Menu

#25 UnicodeEncodeError

closed
nobody
None
5
2012-10-26
2011-07-31
Blackwell
No

Entering a German umlaut (for example "ä") causes this error for me:

Traceback (most recent call last):
File "C:\Users\me\pycmd\PyCmd.py", line 661, in <module>
main()
File "C:\Users\me\pycmd\PyCmd.py", line 153, in main
sys.stdout.write(line[:sel_start])
UnicodeEncodeError: 'ascii' codec can't encode character u'\xe4' in position 0: ordinal not in range(128)

These may be related:

http://stackoverflow.com/questions/1473577/writing-unicode-strings-via-sys-stdout-in-python
http://bugs.python.org/issue4947

This naive patch seems to fix the immediate problem, but it surely is not complete as it does not consider any places where sys.stdout.write() is being used:

diff --git a/PyCmd.py b/PyCmd.py
index bc178f5..a8ed7d0 100644
--- a/PyCmd.py
+++ b/PyCmd.py
@@ -150,11 +150,11 @@ def main():
cursor = len(state.before_cursor)
sel_start, sel_end = state.get_selection_range()
set_text_attributes(orig_attr)
- sys.stdout.write(line[:sel_start])
+ sys.stdout.write(line[:sel_start].encode(sys.stdout.encoding))
set_text_attributes(orig_attr ^ FOREGROUND_WHITE ^ BACKGROUND_WHITE)
- sys.stdout.write(line[sel_start: sel_end])
+ sys.stdout.write(line[sel_start: sel_end].encode(sys.stdout.encoding))
set_text_attributes(orig_attr)
- sys.stdout.write(line[sel_end:])
+ sys.stdout.write(line[sel_end:].encode(sys.stdout.encoding))
else:
# print '\n\n', (before_cursor + after_cursor).split(history_filter), '\n\n'
(chunks, seps) = split_nocase(state.before_cursor + state.after_cursor, state.history_filter)

Discussion

  • Blackwell

    Blackwell - 2011-07-31

    I forgot to add relevant details, sorry:

    • Windows 7, German
    • Python 2.6.5 (r265:79096, Mar 19 2010, 21:48:26) [MSC v.1500 32 bit (Intel)] on win32
    • cmd.exe codepage is 850.
    • The error does not occur when starting cmd.exe with "cmd.exe /u ...", but then I have other problems in Console2.
    • In Python sys.getdefaultencoding() returns "ascii".
    • In Python sys.stdout.encoding is "cp850".
     
  • Horea Haitonic

    Horea Haitonic - 2011-08-04

    The report is correct, PyCmd cannot currently handle non-English characters. The fix you suggest looks good, I can try to apply it to all the places where sys.stdout.write is used. Thank you very much!

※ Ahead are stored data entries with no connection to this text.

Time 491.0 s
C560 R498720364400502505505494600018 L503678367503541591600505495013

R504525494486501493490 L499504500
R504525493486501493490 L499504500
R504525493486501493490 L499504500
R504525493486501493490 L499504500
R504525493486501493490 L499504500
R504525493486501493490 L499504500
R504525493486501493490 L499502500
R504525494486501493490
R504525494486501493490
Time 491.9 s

    p.s. 1. If you feel like it and have time to spend, you can implement this yourself and send me a patch to apply on your behalf (this shouldn't be too hard, I am thinking of a write_str() function in console.py to replace all invocations of sys.stdout.write())

    p.s. 2. Odds are that PyCmd will remain i18n-challenged in other respects; we will fix those along the way...

     
  • Blackwell

    Blackwell - 2011-09-04

    Hello.

    I have uploaded an updated patch for this. Again this patch is just fixed the places where I ran into problems while trying a few simple things. It is not the product of a thorough code analysis.)

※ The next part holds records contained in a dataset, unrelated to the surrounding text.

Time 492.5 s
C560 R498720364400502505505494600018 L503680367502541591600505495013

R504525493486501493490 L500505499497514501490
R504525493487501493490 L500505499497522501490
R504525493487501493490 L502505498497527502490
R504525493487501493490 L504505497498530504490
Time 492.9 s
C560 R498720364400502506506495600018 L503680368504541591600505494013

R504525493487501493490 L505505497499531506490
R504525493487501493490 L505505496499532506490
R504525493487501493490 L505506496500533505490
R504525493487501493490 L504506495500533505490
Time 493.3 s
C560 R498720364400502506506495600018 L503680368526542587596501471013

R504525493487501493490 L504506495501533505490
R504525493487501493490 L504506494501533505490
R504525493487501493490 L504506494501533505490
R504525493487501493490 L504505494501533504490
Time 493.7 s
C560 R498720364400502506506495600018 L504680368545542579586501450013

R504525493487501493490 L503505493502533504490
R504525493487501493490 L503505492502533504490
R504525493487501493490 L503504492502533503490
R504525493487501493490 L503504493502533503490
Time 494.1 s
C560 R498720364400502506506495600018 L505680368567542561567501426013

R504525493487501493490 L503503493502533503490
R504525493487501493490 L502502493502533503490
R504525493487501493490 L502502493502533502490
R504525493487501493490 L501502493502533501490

    The patch attempts to use Unicode everywhere, but I certainly missed a few string literals ('foo' instead of u'foo').

    What worries me about this problem area is that getting the encodings right seems like a little intellectual task of its own, so my fear is that any future change may easily break things again (a string literal instead of a Unicode string literal in the wrong place would be enough).

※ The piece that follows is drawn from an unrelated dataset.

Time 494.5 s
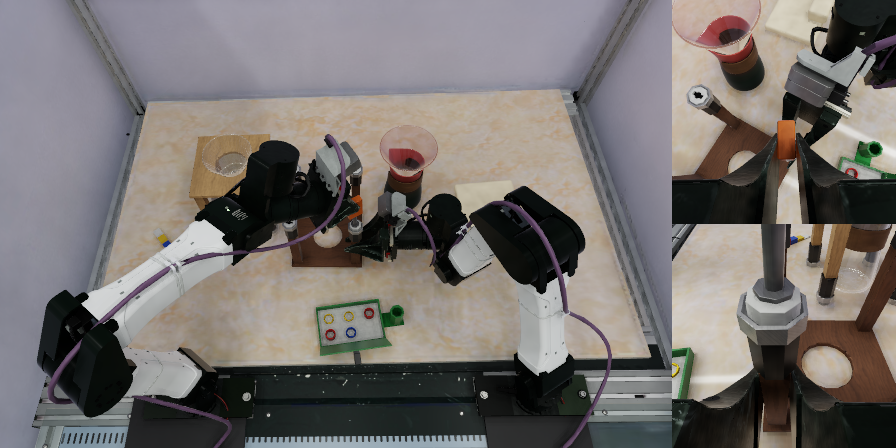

    For this reason I guess respective tests should ensure that future changes don't break things too easily.

    For better overview, here is a list of the encodings and in which places they are being used currently (with the latest patch applied):

    The encoding sys.stdout.encoding is used by/for these:

    • sys.stdout
    • The file tmpfile.
    • The file tmpfile_errorlevel.
    • Values in environment variables (inside the PyCmd process itself).

    The encoding sys.getfilesystemencoding() is used by these:

    • Functions in os.* and their return values.
    • Functions in os.path.* and their return values.

    The encoding UTF-8 is used by these:

    • The command history file.
    • The directory history file.
     
  • Horea Haitonic

    Horea Haitonic - 2011-09-08

    O my machine, the patched version ruined the dir_history file with respect to newlines; this makes PyCmd crash when starting in certain locations. Looking through the patch that you sent, I found that it adds a suspicious line after line PyCmd:664 that might be the culprit. Did I miss something? Is the history_file.writelines(lines) intended?

     
  • Blackwell

    Blackwell - 2011-09-08

    Corrected issue raised in comment 2011-09-08 16:03:26 CEST

     
  • Blackwell

    Blackwell - 2011-09-08

    Hello Horea,

    thank you for looking at the patch.

    That particular line was indeed an unwanted left-over from previous code changes.

    I uploaded an updated patch that does not contain this line anymore.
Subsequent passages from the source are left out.